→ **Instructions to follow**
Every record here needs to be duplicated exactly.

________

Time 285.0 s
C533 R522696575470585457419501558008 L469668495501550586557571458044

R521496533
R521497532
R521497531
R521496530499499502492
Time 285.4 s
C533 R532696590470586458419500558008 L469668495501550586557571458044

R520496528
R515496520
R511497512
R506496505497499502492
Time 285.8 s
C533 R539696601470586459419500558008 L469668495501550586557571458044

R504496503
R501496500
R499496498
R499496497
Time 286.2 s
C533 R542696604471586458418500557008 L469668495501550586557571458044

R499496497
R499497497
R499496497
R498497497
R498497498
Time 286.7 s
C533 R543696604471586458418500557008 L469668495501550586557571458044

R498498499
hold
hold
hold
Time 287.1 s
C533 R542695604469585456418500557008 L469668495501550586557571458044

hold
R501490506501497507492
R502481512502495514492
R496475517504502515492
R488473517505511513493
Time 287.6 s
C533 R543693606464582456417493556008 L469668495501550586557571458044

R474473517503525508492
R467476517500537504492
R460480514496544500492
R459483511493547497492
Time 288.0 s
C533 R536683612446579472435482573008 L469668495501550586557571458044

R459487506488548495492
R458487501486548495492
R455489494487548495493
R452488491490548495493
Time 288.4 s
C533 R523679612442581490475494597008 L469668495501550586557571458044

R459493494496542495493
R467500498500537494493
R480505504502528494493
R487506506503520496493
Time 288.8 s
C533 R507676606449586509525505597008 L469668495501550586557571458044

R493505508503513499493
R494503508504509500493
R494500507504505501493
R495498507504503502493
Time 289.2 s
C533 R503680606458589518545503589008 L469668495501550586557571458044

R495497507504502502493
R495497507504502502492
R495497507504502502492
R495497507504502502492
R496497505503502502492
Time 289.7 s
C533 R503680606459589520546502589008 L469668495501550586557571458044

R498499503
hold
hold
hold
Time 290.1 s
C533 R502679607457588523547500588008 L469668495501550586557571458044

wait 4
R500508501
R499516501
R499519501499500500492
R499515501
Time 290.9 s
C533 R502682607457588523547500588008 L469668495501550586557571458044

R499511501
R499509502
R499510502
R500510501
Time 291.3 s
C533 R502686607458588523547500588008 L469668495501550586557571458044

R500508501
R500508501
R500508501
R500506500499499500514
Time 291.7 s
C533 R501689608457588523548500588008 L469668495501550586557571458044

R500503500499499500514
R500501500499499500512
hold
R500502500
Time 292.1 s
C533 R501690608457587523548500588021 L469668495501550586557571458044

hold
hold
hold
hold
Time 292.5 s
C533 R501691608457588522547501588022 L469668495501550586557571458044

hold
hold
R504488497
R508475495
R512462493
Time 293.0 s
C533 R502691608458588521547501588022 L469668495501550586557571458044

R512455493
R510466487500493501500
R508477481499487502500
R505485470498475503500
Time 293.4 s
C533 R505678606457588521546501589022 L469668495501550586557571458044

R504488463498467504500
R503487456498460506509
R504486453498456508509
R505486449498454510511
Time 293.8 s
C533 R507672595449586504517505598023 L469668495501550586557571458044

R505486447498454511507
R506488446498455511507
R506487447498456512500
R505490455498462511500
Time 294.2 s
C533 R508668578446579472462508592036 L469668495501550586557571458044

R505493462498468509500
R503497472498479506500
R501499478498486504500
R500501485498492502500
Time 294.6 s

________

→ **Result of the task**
Time 285.0 s
C533 R522696575470585457419501558008 L469668495501550586557571458044

R521496533
R521497532
R521497531
R521496530499499502492
Time 285.4 s
C533 R532696590470586458419500558008 L469668495501550586557571458044

R520496528
R515496520
R511497512
R506496505497499502492
Time 285.8 s
C533 R539696601470586459419500558008 L469668495501550586557571458044

R504496503
R501496500
R499496498
R499496497
Time 286.2 s
C533 R542696604471586458418500557008 L469668495501550586557571458044

R499496497
R499497497
R499496497
R498497497
R498497498
Time 286.7 s
C533 R543696604471586458418500557008 L469668495501550586557571458044

R498498499
hold
hold
hold
Time 287.1 s
C533 R542695604469585456418500557008 L469668495501550586557571458044

hold
R501490506501497507492
R502481512502495514492
R496475517504502515492
R488473517505511513493
Time 287.6 s
C533 R543693606464582456417493556008 L469668495501550586557571458044

R474473517503525508492
R467476517500537504492
R460480514496544500492
R459483511493547497492
Time 288.0 s
C533 R536683612446579472435482573008 L469668495501550586557571458044

R459487506488548495492
R458487501486548495492
R455489494487548495493
R452488491490548495493
Time 288.4 s
C533 R523679612442581490475494597008 L469668495501550586557571458044

R459493494496542495493
R467500498500537494493
R480505504502528494493
R487506506503520496493
Time 288.8 s
C533 R507676606449586509525505597008 L469668495501550586557571458044

R493505508503513499493
R494503508504509500493
R494500507504505501493
R495498507504503502493
Time 289.2 s
C533 R503680606458589518545503589008 L469668495501550586557571458044

R495497507504502502493
R495497507504502502492
R495497507504502502492
R495497507504502502492
R496497505503502502492
Time 289.7 s
C533 R503680606459589520546502589008 L469668495501550586557571458044

R498499503
hold
hold
hold
Time 290.1 s
C533 R502679607457588523547500588008 L469668495501550586557571458044

wait 4
R500508501
R499516501
R499519501499500500492
R499515501
Time 290.9 s
C533 R502682607457588523547500588008 L469668495501550586557571458044

R499511501
R499509502
R499510502
R500510501
Time 291.3 s
C533 R502686607458588523547500588008 L469668495501550586557571458044

R500508501
R500508501
R500508501
R500506500499499500514
Time 291.7 s
C533 R501689608457588523548500588008 L469668495501550586557571458044

R500503500499499500514
R500501500499499500512
hold
R500502500
Time 292.1 s
C533 R501690608457587523548500588021 L469668495501550586557571458044

hold
hold
hold
hold
Time 292.5 s
C533 R501691608457588522547501588022 L469668495501550586557571458044

hold
hold
R504488497
R508475495
R512462493
Time 293.0 s
C533 R502691608458588521547501588022 L469668495501550586557571458044

R512455493
R510466487500493501500
R508477481499487502500
R505485470498475503500
Time 293.4 s
C533 R505678606457588521546501589022 L469668495501550586557571458044

R504488463498467504500
R503487456498460506509
R504486453498456508509
R505486449498454510511
Time 293.8 s
C533 R507672595449586504517505598023 L469668495501550586557571458044

R505486447498454511507
R506488446498455511507
R506487447498456512500
R505490455498462511500
Time 294.2 s
C533 R508668578446579472462508592036 L469668495501550586557571458044

R505493462498468509500
R503497472498479506500
R501499478498486504500
R500501485498492502500
Time 294.6 s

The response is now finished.